Risulterebbe che Pio X, nel 1909, abbia avuto durante un’udienza una visione che lo sconvolse: «Ciò che ho veduto è terribile! Sarò io o un mio successore? Ho visto il Papa fuggire dal Vaticano camminando tra i cadaveri dei suoi preti. Si rifugerà da qualche parte, in incognito, e dopo una breve pausa morrà di morte violenta».
Sembra che sia tornato su quella visione nel 1914, in punto di morte. Ancora lucido riferì di nuovo il contenuto di quella visione e commentò: «Il rispetto di Dio è scomparso dai cuori. Si cerca di cancellare perfino il suo ricordo». Da tempo circola questa «profezia » anche perché si dice che Pio X avrebbe altresì dichiarato che si trattava di «uno dei miei successori con il mio stesso nome».
Il nome di Pio X era Giuseppe Sarto. Giuseppe dunque. Joseph. Mi auguro vivamente che non sia una profezia autentica o da riferirsi ad oggi. Ma la sua diffusione segnala quanto il pontificato di Benedetto XVI - come quello del predecessore - sia circondato da inquietudini.
Del resto fu lui stesso a inaugurarlo chiedendo le preghiere dei fedeli per non fuggire davanti ai lupi. Il Papa non è fuggito. Ha sofferto e ha svolto la sua missione finché ha potuto e oggi chiede alla Chiesa un successore che abbia le forze per assumere questo pesante ministero.

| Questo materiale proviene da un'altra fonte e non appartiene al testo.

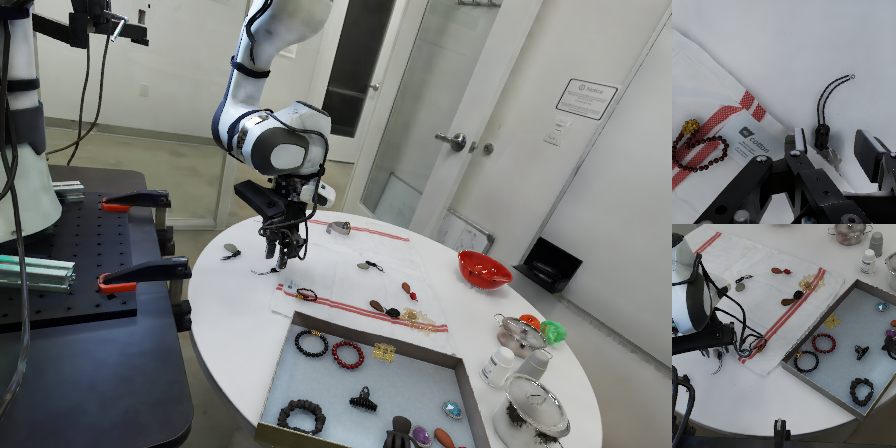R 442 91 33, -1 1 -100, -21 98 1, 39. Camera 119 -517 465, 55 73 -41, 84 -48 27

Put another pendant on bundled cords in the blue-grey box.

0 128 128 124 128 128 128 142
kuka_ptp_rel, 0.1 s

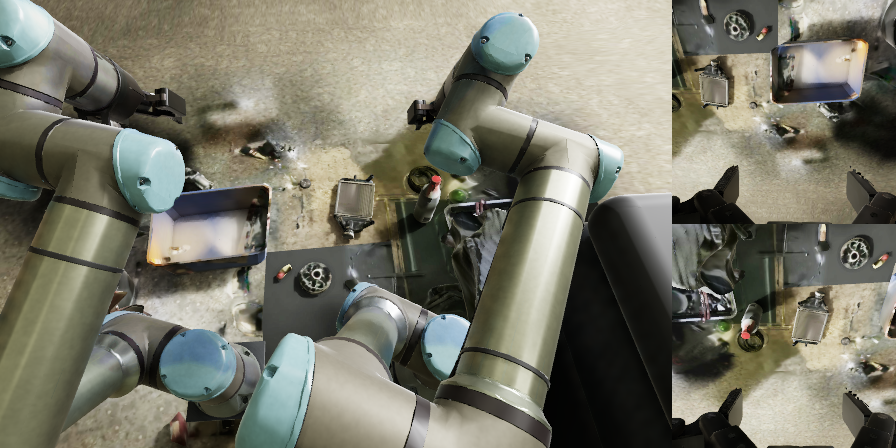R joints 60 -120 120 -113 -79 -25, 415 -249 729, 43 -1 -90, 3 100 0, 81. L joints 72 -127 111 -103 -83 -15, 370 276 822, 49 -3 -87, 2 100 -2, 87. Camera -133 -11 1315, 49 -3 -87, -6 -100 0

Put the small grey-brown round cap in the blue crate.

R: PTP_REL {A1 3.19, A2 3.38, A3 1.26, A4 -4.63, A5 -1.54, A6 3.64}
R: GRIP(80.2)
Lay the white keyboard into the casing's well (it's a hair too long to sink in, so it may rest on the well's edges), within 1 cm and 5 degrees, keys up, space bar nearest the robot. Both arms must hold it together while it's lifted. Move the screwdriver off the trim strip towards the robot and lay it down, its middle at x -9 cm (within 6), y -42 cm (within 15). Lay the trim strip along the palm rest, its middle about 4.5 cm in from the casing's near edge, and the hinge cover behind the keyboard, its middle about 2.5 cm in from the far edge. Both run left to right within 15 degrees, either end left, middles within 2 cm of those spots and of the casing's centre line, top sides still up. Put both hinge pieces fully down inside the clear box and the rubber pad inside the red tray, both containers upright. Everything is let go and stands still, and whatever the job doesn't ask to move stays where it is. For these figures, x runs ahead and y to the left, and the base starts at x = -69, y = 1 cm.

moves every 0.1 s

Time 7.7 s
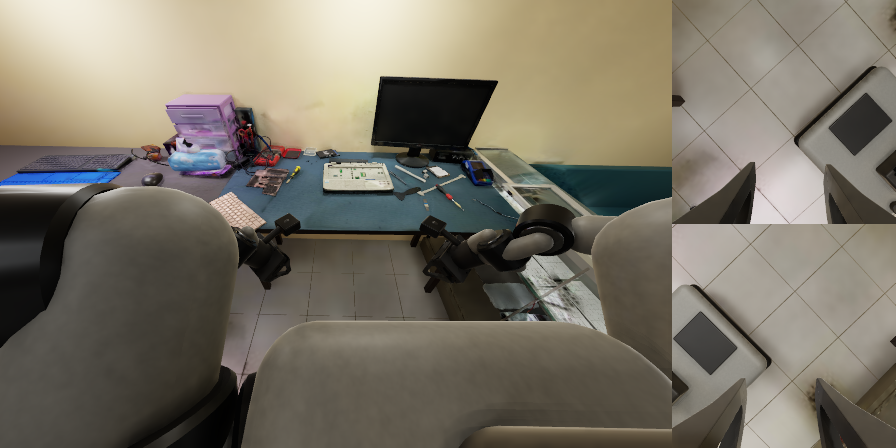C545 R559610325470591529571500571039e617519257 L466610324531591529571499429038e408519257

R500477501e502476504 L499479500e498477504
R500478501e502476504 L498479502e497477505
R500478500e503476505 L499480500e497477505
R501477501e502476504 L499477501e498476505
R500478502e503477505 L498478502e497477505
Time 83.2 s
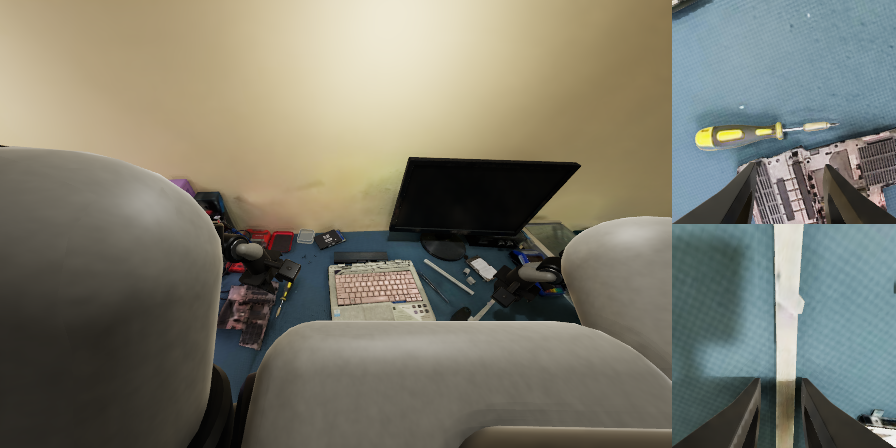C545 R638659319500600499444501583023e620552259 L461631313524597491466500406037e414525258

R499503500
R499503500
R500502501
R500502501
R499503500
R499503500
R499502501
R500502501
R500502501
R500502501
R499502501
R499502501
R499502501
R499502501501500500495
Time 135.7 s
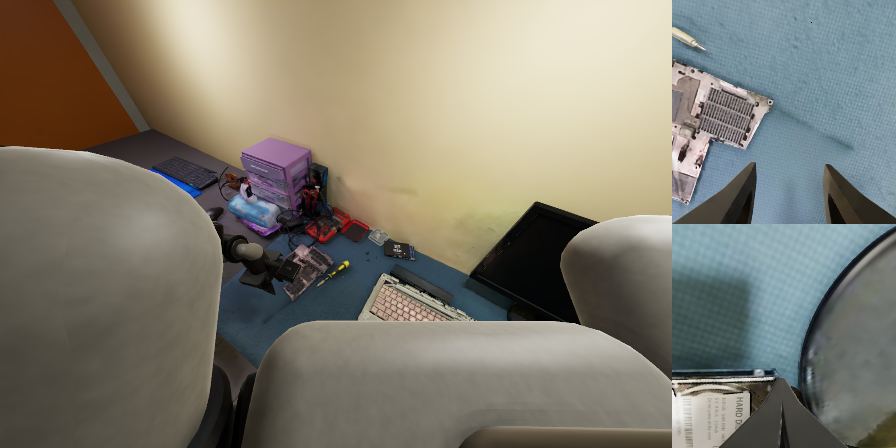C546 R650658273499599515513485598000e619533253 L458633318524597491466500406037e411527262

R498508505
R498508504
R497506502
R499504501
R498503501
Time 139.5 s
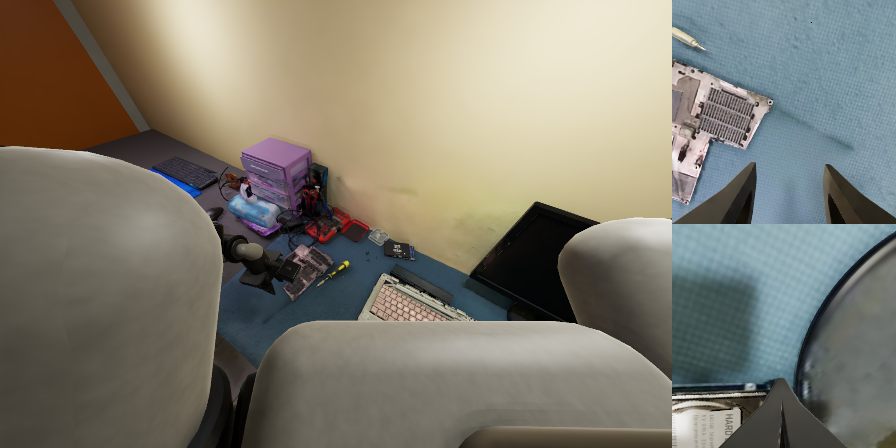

D’altra parte è evidente a tutti che da trecento anni il papato è tornato ad essere un luogo di martirio bianco, come nei primi secoli esponeva al sicuro martirio di sangue.
Infatti i tempi moderni si sono aperti con un altro evento mistico accaduto a papa Leone XIII, il papa della «questione sociale» e della «Rerum novarum ». Il 13 ottobre 1884 (il 13 ottobre peraltro è il giorno del miracolo del sole a Fatima) il pontefice ebbe una visione durante la celebrazione eucaristica.
Ne fu scioccato e sconvolto. Il pontefice spiegò che riguardava il futuro della Chiesa. Rivelò che Satana nei cento anni successivi avrebbe raggiunto l’apice del suo potere e che avrebbe fatto di tutto per distruggere la Chiesa. Pare che abbia visto anche la Basilica di San Pietro assalita dai demoni che la facevano tremare.
Fatto sta che papa Leone si raccolse subito in preghiera e scrisse quella meravigliosa preghiera a San Michele Arcangelo, vincitore di Satana e protettore della Chiesa, che da allora fu recitata in tutte le chiese, alla fine di ogni Messa.
Quella preghiera fu abolita con la riforma liturgica seguita al Concilio Vaticano II, la riforma liturgica che Benedetto XVI ha tanto cercato di ridisegnare. Mai come oggi la Chiesa avrebbe bisogno di quella preghiera di protezione a San Michele Arcangelo.